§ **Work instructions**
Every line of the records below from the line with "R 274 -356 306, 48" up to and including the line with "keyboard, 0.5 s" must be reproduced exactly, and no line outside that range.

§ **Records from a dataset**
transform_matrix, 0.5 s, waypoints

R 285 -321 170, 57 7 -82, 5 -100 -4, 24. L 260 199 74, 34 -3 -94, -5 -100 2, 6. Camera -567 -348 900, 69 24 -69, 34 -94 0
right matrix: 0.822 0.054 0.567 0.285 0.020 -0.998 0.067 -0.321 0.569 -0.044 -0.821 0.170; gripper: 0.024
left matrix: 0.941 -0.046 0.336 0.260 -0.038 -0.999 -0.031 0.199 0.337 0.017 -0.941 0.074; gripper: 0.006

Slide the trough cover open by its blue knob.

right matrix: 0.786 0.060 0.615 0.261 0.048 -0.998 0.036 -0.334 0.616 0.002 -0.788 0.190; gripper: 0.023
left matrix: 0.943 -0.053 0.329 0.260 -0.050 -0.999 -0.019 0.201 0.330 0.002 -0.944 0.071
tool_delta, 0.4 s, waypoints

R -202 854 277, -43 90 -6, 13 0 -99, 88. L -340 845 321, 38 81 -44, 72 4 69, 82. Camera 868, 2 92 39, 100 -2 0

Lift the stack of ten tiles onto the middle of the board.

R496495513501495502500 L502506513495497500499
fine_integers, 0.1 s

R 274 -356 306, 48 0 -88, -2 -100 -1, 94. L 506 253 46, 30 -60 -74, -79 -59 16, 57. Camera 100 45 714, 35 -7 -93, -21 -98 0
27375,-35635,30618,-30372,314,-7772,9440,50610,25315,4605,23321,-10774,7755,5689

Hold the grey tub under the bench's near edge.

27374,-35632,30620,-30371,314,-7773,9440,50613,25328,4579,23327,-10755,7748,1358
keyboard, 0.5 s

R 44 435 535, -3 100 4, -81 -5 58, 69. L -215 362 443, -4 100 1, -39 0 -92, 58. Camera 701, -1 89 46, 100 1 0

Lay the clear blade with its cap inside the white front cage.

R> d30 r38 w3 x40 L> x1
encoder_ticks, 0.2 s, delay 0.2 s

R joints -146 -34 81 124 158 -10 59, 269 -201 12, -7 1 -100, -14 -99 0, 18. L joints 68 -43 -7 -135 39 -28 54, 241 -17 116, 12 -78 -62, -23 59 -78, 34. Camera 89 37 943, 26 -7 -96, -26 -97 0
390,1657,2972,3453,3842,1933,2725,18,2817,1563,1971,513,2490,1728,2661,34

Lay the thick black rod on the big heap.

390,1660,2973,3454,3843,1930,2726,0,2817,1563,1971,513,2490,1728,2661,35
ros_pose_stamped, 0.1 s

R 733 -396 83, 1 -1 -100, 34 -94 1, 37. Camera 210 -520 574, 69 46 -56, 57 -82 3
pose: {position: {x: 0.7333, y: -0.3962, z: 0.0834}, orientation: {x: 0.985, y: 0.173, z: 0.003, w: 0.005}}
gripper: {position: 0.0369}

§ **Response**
R 274 -356 306, 48 0 -88, -2 -100 -1, 94. L 506 253 46, 30 -60 -74, -79 -59 16, 57. Camera 100 45 714, 35 -7 -93, -21 -98 0
27375,-35635,30618,-30372,314,-7772,9440,50610,25315,4605,23321,-10774,7755,5689

Hold the grey tub under the bench's near edge.

27374,-35632,30620,-30371,314,-7773,9440,50613,25328,4579,23327,-10755,7748,1358
keyboard, 0.5 s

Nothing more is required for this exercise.